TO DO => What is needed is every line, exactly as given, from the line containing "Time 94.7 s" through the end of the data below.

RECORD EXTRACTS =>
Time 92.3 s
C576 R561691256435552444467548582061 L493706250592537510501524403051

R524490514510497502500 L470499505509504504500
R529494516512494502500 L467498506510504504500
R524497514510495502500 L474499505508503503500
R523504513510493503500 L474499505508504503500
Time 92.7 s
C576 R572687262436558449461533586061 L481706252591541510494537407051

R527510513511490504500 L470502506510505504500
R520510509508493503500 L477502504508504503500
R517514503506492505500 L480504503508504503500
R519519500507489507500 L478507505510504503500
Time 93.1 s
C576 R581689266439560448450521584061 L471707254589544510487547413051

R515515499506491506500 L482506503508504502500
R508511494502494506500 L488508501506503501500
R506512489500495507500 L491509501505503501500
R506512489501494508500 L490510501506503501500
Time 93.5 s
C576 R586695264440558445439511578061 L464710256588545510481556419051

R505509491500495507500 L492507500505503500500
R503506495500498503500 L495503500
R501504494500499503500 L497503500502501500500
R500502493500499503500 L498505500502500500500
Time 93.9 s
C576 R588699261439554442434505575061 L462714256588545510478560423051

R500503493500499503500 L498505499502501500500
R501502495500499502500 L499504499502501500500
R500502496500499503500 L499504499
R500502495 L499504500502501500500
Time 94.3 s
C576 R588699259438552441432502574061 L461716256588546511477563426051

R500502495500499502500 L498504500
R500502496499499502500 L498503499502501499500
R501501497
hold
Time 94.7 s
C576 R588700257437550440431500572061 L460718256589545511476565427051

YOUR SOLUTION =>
Time 94.7 s
C576 R588700257437550440431500572061 L460718256589545511476565427051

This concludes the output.